Signed-off-by: Stephen Brennan <stephen.s.brennan@xxxxxxxxxx>
---
fs/notify/fsnotify.c | 25 +++++++++----------------
fs/notify/mark.c | 8 ++++++++
2 files changed, 17 insertions(+), 16 deletions(-)

diff --git a/fs/notify/fsnotify.c b/fs/notify/fsnotify.c
index 0ba61211456c..b5778775b88d 100644
--- a/fs/notify/fsnotify.c
+++ b/fs/notify/fsnotify.c
@@ -102,6 +102,8 @@ void fsnotify_sb_delete(struct super_block *sb)
* on a child we run all of our children and set a dentry flag saying that the
* parent cares. Thus when an event happens on a child it can quickly tell
* if there is a need to find a parent and send the event to the parent.
+ *
+ * Context: inode locked exclusive
*/
void fsnotify_update_children_dentry_flags(struct inode *inode, bool watched)
{
@@ -124,22 +126,16 @@ void fsnotify_update_children_dentry_flags(struct inode *inode, bool watched)
* over d_subdirs which will allow us to sleep.
*/
spin_lock(&alias->d_lock);
-retry:
list_for_each_entry(child, &alias->d_subdirs, d_child) {
/*
- * We need to hold a reference while we sleep. But we cannot
- * sleep holding a reference to a cursor, or we risk skipping
- * through the list.
- *
- * When we wake, dput() could free the dentry, invalidating the
- * list pointers. We can't look at the list pointers until we
- * re-lock the parent, and we can't dput() once we have the
- * parent locked.
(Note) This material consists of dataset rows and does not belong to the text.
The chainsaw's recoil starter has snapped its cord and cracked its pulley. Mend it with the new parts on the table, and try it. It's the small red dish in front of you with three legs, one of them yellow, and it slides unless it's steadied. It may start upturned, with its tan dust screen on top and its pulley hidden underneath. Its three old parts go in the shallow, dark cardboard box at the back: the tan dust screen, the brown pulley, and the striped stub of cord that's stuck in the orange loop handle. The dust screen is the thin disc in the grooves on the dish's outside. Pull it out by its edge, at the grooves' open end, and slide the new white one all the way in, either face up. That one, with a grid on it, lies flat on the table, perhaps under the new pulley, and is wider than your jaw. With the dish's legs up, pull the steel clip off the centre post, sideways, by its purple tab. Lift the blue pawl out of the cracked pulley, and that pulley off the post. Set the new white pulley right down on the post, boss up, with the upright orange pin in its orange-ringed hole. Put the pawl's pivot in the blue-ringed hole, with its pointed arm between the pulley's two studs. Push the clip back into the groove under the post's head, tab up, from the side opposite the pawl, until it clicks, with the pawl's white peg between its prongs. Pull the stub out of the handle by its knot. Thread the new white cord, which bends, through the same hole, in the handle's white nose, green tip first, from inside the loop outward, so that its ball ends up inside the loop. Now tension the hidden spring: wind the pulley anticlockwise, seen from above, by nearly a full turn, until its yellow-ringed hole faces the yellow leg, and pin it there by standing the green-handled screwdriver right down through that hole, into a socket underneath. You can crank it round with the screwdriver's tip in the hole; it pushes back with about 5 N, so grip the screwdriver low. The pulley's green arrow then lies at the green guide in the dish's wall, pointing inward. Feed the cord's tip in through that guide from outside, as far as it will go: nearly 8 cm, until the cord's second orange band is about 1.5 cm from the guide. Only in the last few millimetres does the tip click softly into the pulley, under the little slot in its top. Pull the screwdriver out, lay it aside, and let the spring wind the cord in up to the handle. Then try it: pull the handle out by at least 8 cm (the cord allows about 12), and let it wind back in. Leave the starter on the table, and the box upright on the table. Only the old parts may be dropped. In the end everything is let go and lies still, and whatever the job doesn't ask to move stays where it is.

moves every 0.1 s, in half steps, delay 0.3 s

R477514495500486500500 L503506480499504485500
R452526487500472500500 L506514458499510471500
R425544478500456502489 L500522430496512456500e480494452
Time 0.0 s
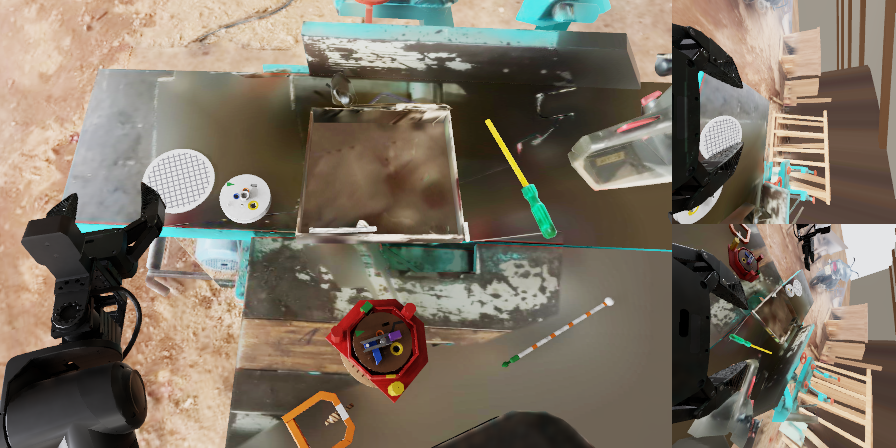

So the solution is to hold onto our reference
- * and free it the *next* time we drop alias->d_lock: either at
- * the end of the function, or at the time of the next sleep.
+ * We need to hold a reference while we sleep. When we wake,
+ * dput() could free the dentry, invalidating the list pointers.
+ * We can't look at the list pointers until we re-lock the
+ * parent, and we can't dput() once we have the parent locked.
+ * So the solution is to hold onto our reference and free it the
+ * *next* time we drop alias->d_lock: either at the end of the
+ * function, or at the time of the next sleep.
*/
- if (child->d_flags & DCACHE_DENTRY_CURSOR)
- continue;
if (need_resched()) {
dget(child);
spin_unlock(&alias->d_lock);
@@ -147,9 +143,6 @@ void fsnotify_update_children_dentry_flags(struct inode *inode, bool watched)
last_ref = child;
cond_resched();
spin_lock(&alias->d_lock);
- /* Check for races with __d_move() */
- if (child->d_parent != alias)
- goto retry;
}

/*
diff --git a/fs/notify/mark.c b/fs/notify/mark.c
index 6797a2952f87..f39cd88ad778 100644
--- a/fs/notify/mark.c
+++ b/fs/notify/mark.c
@@ -203,10 +203,15 @@ static void fsnotify_conn_set_children_dentry_flags(
void fsnotify_recalc_mask(struct fsnotify_mark_connector *conn)
{
bool update_children;
+ struct inode *inode = NULL;

if (!conn)
return;

+ if (conn->type == FSNOTIFY_OBJ_TYPE_INODE) {
+ inode = fsnotify_conn_inode(conn);
+ inode_lock(inode);
+ }
spin_lock(&conn->lock);
update_children = !fsnotify_conn_watches_children(conn);
__fsnotify_recalc_mask(conn);
@@ -219,6 +224,9 @@ void fsnotify_recalc_mask(struct fsnotify_mark_connector *conn)
*/
if (update_children)
fsnotify_conn_set_children_dentry_flags(conn);
+
+ if (inode)
+ inode_unlock(inode);
}

/* Free all connectors queued for freeing once SRCU period ends */
--
2.34.1